First, there is irony to be found in SRI's reporting of usage rather than efficacy. The Gates Foundation underwrote the SRI report and while Gates endorses value-added models of quality for teachers it doesn't extend the same scrutiny towards its portfolio company here. After reading SRI's report, though, I'm convinced this exploratory study was the right study to run. SRI found enormous variation in Khan Academy use across the nine sites. We gain a great deal of insight through their study of that variation and we'd be much poorer had they chosen to study one model exclusively.

SRI found some results that are favorable to the work of Khan Academy. Other results are unfavorable and other results seem to contradict each other. You can find many of the favorable results summarized at Khan Academy's blog. I intend to summarize, instead, the concerns and questions the SRI report raises.

It isn't clear which students benefit from Khan Academy.

Over the two years of the study, 74% of teachers (63 teachers in SY 2011-12 and 60 teachers in SY 2012-13) said Khan Academy was "very effective" at meeting the learning needs of "students whose academic work is ahead of most students their age." Meanwhile, only 25% of teachers gave Khan Academy the same rating for students who are behind most students their age.

One teacher reports that "the same students who struggled in her classroom before the introduction of Khan Academy also struggled to make progress in Khan Academy." She continues to state that those students "were less engaged and less productive with their time on Khan Academy [than their peers]."

Participating teachers don't seem to have a great deal of hope that Khan Academy can close an achievement gap directly, though they seem to think it enhances the learning opportunities of advanced learners.

But that hypothesis is contradicted by the surveys from Site 1, a site which SRI states "had some of the highest test scores in the state [of California], even when compared with other advantaged districts." In question after question regarding Khan Academy's impact on student learning, Site 1 teachers issued a lower rating than the other less-advantaged sites in the study. For example, 21% of Site 1 teachers reported that Khan Academy had "no impact" on "students' learning and understanding of the material." 0% of the teachers from the less-advantaged sites shared that rating.

SRI writes: “Whatever the reason, teachers in sites other than Site 1 clearly found greater value in their use of Khan Academy to support their overall instruction.” SRI is strangely incurious about that reason. Until further revelation there, we should file this report alongside notices of Udacity's struggles in serving the needs of lower-achieving students in their pilot course with San Jose State University in 2013. Their struggles likely relate.

Khan Academy use is negatively associated with math interest.

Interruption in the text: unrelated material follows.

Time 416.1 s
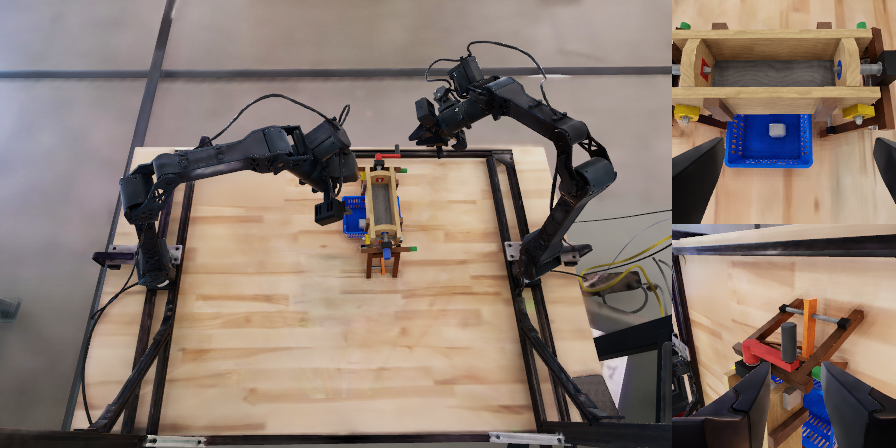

I'm going to jump quickly to clarify that a) Khan Academy use was positively associated with anxiety reduction, self-concept, and self-efficacy, b) all of these non-achievement measures are measures of correlation, not causation, and c) the negative association with interest isn't statistically significant.

But I'm calling out this statistically-insignificant, non-causal negative association between Khan Academy and interest in math because that measure matters enormously to me (as someone who has a lot of interest in math) and its direction downward should concern us all. It's very possible to get very good at something while simultaneously wishing to have nothing to do with that thing ever again. We need to protect against that possibility.

Teachers don't use the videos.

While Khan Academy's videos get lots of views outside of formal school environments, "more than half the teachers in SY 2011-12 and nearly three-quarters in SY 2012-13 reported on the survey that they rarely or never used Khan Academy videos to support their instruction."

One teacher explains: "Kids like to get the interaction with me. Sal is great at explaining things, but you can’t stop and ask questions, which is something these kids thrive on."

Khan Academy seems to understand this and has recently tried to shift focus from its videos to its exercises. In a recent interview with EdSurge, Sal Khan explains this shift as a return to roots. "The original platform was a focus on interactive exercises," he says, "and the videos were a complement to that."

Elizabeth Slavitt, Khan Academy's math content lead, shifts focus in a similar direction. "For us, our goal isn’t necessarily that Khan introduces new concepts to students. We want to give practice."

Khan Academy is shifting its goal posts here, but we should all welcome that shift. In his speech for TED and his interview with 60 Minutes and my own experiences working with their implementation team, Khan Academy's expressed intent was for students to learn new concepts by watching the video lectures first. Only 10% of the teachers in SY 2012-13 agreed and said that "Khan Academy played a role in introducing new concepts." Khan Academy seems to have received this signal and has aligned their rhetoric to reflect reality.

The exercises are Khan Academy's core classroom feature, but teachers don't check to see how well students perform them.

73% of teachers in SY 2012-13 said "Khan Academy played its greatest role by providing students with practice opportunities." Over both years of the study, SRI found that 85% of all the time students spent on Khan Academy was spent on exercises.

Given this endorsement of exercises, SRI's strangest finding is that 59% of SY 2012-13 teachers checked Khan Academy reports on those exercises "once a month or less or not at all." If teachers find the exercises valuable but don't check to see how well students are performing them, what's their value? Students have a word for work their teachers assign and don't check. Are Khan Academy's exercises more than busywork?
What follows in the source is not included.